The breast cancer drug was being appraised when used in combination with the chemotherapy drug Xeloda (capecitabine).
Data provided by Roche had demonstrated that median progression-free survival benefit associated with Avastin plus Xeloda was 2.9 months greater than Xeloda monotherapy alone.
However, the Committee claimed it was unclear whether that benefit translated into an improvement in overall survival.
The Committee also raised the issue of a lack of data showing whether patients would have a better quality of life than if they were treated with chemotherapy alone.

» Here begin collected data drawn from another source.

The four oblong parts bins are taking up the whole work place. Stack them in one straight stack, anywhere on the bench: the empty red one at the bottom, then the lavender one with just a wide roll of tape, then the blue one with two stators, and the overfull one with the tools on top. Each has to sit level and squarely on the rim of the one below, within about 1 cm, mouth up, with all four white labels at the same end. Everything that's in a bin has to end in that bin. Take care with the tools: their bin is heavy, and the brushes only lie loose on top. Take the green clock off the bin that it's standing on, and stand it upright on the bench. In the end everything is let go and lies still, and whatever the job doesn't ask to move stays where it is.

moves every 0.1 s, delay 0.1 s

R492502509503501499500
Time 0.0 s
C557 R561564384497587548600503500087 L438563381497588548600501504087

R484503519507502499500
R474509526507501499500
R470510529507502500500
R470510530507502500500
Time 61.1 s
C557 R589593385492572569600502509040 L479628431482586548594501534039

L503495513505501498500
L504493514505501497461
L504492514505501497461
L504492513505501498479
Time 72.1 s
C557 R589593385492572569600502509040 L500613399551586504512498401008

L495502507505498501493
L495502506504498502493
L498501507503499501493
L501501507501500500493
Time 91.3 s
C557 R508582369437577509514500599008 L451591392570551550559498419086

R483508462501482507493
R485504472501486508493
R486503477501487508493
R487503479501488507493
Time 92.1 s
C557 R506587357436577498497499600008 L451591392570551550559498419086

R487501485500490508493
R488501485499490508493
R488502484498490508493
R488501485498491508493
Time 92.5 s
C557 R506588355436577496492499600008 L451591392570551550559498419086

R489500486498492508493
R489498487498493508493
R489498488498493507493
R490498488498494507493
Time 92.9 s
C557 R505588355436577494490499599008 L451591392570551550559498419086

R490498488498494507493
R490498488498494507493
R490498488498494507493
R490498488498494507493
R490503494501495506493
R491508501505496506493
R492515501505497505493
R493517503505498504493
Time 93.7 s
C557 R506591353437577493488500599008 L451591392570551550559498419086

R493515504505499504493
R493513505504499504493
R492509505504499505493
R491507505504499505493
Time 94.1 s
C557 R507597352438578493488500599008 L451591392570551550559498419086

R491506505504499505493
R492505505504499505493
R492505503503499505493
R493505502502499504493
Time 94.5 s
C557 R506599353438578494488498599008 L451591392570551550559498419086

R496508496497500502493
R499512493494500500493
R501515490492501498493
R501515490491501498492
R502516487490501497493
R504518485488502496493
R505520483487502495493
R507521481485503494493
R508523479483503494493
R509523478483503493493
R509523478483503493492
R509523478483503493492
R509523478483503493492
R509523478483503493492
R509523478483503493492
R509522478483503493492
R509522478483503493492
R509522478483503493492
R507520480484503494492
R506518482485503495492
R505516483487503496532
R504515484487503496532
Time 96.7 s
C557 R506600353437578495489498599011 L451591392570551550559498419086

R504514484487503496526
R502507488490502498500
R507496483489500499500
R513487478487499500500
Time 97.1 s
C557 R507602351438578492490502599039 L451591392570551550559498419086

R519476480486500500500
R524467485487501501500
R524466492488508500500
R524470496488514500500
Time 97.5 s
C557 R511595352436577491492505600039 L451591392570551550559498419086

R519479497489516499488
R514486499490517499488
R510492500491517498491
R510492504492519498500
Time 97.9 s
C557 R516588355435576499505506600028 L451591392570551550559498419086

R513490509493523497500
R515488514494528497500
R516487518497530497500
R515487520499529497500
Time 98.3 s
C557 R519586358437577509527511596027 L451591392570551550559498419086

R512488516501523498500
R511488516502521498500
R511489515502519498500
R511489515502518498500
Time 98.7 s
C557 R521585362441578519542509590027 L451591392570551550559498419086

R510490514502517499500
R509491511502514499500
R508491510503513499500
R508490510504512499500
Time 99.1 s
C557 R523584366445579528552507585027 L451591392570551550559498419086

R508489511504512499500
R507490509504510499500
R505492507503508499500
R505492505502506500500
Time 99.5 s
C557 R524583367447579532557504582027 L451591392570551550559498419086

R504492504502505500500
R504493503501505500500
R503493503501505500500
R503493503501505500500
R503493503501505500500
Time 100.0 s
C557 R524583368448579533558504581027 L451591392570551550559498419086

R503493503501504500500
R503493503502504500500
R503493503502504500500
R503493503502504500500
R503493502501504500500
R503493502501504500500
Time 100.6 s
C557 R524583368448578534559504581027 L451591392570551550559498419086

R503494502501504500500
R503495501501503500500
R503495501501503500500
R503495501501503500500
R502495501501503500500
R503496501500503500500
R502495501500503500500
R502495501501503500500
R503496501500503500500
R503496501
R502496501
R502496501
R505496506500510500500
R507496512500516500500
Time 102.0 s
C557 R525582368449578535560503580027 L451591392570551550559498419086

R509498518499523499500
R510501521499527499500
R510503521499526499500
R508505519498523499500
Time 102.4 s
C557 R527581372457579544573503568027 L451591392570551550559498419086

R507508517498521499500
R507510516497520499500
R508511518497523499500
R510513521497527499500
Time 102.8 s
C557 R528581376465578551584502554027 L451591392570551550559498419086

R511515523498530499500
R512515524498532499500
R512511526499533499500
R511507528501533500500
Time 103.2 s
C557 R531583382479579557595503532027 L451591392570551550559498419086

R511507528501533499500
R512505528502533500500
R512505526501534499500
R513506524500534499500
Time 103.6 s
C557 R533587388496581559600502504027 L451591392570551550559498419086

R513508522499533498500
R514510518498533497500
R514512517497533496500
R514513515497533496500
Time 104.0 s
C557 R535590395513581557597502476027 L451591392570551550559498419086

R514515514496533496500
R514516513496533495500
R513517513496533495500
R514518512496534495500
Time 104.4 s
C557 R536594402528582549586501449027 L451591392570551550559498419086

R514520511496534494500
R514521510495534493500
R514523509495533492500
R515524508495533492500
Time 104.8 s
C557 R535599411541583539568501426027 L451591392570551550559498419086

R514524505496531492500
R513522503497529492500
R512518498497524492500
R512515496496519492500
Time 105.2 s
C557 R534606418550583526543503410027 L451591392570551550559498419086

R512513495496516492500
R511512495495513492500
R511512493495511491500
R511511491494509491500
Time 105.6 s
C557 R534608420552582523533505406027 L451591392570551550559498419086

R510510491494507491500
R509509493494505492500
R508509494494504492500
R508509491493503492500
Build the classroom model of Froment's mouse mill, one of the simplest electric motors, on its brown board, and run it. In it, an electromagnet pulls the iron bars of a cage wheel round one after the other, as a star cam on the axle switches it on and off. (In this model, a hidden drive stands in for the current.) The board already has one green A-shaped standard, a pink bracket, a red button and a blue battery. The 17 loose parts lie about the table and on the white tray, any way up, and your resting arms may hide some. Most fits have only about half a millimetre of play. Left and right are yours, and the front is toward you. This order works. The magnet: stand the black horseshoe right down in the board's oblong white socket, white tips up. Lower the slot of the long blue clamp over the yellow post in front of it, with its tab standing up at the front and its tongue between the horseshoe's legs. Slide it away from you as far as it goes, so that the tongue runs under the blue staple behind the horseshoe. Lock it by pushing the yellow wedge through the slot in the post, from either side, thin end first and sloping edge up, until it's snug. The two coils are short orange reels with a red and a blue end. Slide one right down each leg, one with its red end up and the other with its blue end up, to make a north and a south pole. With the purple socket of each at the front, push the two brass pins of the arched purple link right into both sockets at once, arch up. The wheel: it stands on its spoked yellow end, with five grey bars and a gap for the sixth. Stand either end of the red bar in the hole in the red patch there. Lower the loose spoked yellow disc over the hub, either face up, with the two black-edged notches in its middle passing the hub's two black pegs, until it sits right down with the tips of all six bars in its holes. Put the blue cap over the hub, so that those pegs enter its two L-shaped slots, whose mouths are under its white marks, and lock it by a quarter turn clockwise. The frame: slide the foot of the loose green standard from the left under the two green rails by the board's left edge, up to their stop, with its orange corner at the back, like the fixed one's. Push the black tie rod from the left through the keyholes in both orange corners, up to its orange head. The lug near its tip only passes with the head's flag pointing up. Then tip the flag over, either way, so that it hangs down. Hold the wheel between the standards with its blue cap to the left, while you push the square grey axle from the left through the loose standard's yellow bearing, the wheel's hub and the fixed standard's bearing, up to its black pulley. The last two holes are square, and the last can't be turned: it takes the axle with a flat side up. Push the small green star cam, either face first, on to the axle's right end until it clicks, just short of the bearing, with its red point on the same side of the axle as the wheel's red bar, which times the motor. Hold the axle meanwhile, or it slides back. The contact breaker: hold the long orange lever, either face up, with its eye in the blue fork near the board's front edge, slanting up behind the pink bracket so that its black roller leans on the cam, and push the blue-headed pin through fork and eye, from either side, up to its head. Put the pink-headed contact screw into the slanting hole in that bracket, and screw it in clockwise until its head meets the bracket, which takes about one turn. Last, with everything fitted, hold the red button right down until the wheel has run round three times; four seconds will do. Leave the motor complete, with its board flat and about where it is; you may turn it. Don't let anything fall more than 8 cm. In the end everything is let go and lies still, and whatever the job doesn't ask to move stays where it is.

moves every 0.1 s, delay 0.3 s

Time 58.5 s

Also, NICE noted that Roche’s cost-effectiveness figures were based on a specific subgroup of patients who had previously received a taxane, and not on the whole capecitabine cohort.
Given these uncertainties the Committee concluded it was not possible to arrive at a plausible Incremental Cost Effectiveness Ratio (ICER) per QALY gained for bevacizumab plus capecitabine compared with capecitabine alone for the whole patient population and were not able to recommend the treatment.
“We can’t recommend a drug that has not been shown to work as well as, or better than, current treatments and costs much more,” said Sir Andrew. “We want to ensure people have access to the best treatments the NHS can afford; bevacizumab has so far not been proven to be clinically or cost-effective.”
Breast cancer is one of the most common cancers in England. In the UK, it is estimated that more than 48,000 women and around 300 men are diagnosed with the disease each year.
The draft guidance is now open for consultation.